Telstra’s bid to unlock hidden value from old technology

e-wasteTelstra has unveiled its new Electronics Reuse and Recycling Strategy, which aims to tackle Australia’s fastest growing waste problem – end-of-life electronics – or e-waste.

E-waste has grown significantly in recent years, with the volume of end-of-life electronics worldwide expected to jump 33% to 65.4 million tonnes annually by 2017. At the same time, raw materials used in the manufacture of electronic products have become more expensive.

This has created a new opportunity for Telstra to unlock hidden value by keeping resources in use for as long as possible, as well as recovering, reusing and recycling products at the end of their life.

As part of the strategy, Telstra will not only build on its existing recycling solutions, but embed a whole-of-life and collaborative approach that seeks to reduce the generation of e-waste across the supply chain.

Telstra chief sustainability officer, Tim O’Leary said the strategy aims to increase Telstra’s collection rate of old mobiles to 33% by 2020 from a 2016 baseline, and also strengthen community awareness on options for reuse and recycling of devices.

O’Leary said the common barriers to improved e-waste management were a lack of knowledge of how to reuse or recycle old devices, privacy and data security concerns, and attitudes that lead people to hold on to old equipment or dispose of it incorrectly.

“With 42% of consumers having two or more old mobiles sitting idle at home, our experience is that these common barriers need to be overcome, and our new strategy is working to break them down one at a time.”

It’s estimate there are more than 25.5 million phones are stored in homes and workplaces across Australia.

Telstra will beef-up provision of easy and convenient reuse and recycling opportunities through its products such as Trade In and our latest Go Mobile Swap lease plans.
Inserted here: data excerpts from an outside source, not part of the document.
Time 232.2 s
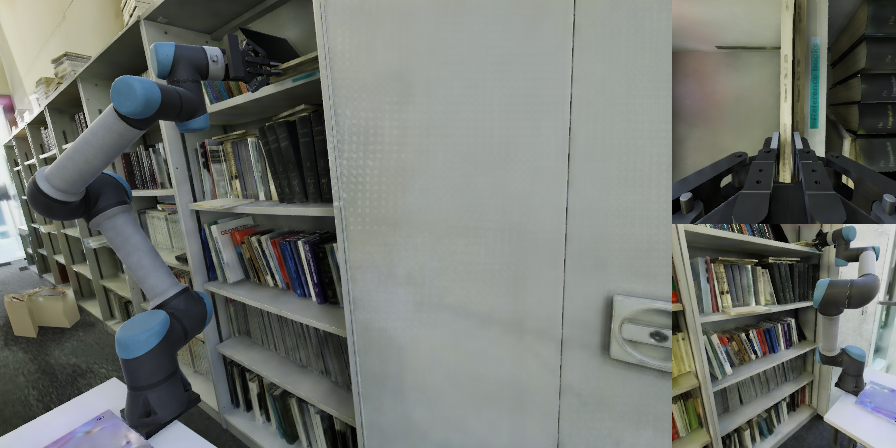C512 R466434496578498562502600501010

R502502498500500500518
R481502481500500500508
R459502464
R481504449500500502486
Internal E-waste Recycling Hubs for employees will be rolled out across 40 of our major workplaces for items such as old phones and domestic batteries. In addition, new consumer and business campaigns will further grow awareness and encourage reuse and recycling.

The strategy is an important development in Telstra’s pursuit of Australian environmental leadership, and represents a $1.4m investment over three years (FY17 – FY19) comprising; $0.9M for product take-back initiatives (including ongoing support to MobileMuster), and $0.5M towards employee and customer e-waste services, awareness and education.


E-waste facts

 During FY16, Telstra recovered and recycled 5,549 tonnes of e-waste from its own operations, up from 3,940 tonnes in FY15 (41% increase).
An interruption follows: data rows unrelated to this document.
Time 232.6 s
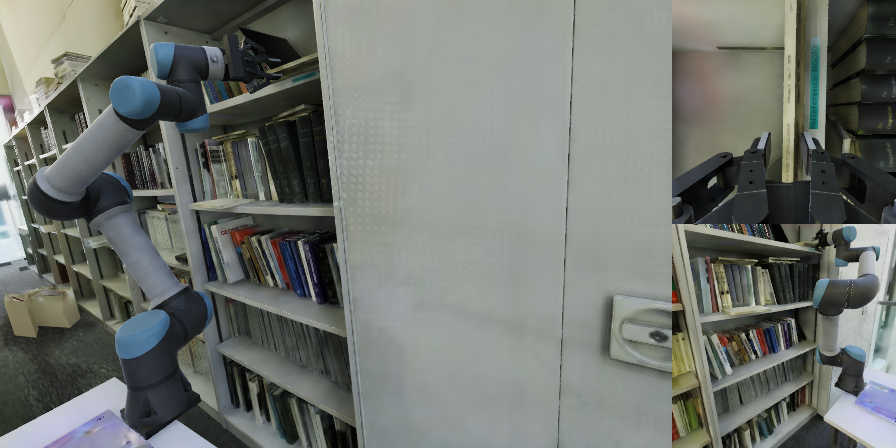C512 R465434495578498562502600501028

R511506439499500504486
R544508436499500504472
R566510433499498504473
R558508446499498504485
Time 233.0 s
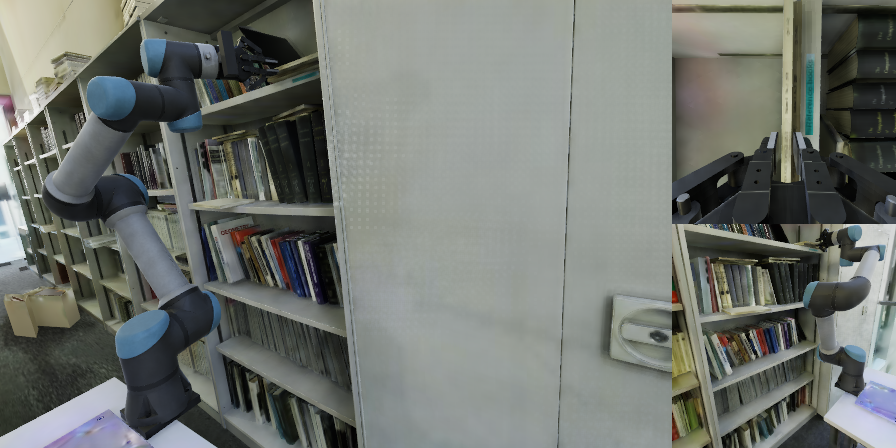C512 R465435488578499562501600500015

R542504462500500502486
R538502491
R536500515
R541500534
 Since 2013, Telstra has recycled nearly 10,000 tonnes of retired electronics.

 The Global e-waste Monitor from United Nations University found that in 2014, 41.8 million tonnes of e-waste was generated globally, but only 6.5 million tonnes was recovered for recycling. Global e-waste represented AUD$68 billion of potentially reusable resources.

 Telstra is a founding member of MobileMuster. It is a voluntary initiative of mobile manufacturers and carriers who have chosen to work together. MobileMuster has been accredited by the Federal Government under the Product Stewardship Act 2011 since May 2014. It was the first voluntary product stewardship scheme to achieve this accreditation.
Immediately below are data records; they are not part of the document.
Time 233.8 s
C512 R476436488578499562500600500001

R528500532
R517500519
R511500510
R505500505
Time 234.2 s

 Over the past three years, Telstra has diverted an estimated 45 tonnes of old mobiles and accessories from landfill, preventing 362 tonnes of carbon emissions, or the equivalent of planting 2,194 trees.

 Technology research company Gartner estimates that worldwide in 2016 there is 4 billion connected consumer information and communication technology devices in use – and that by 2021 there will be 13.5 billion devices in use.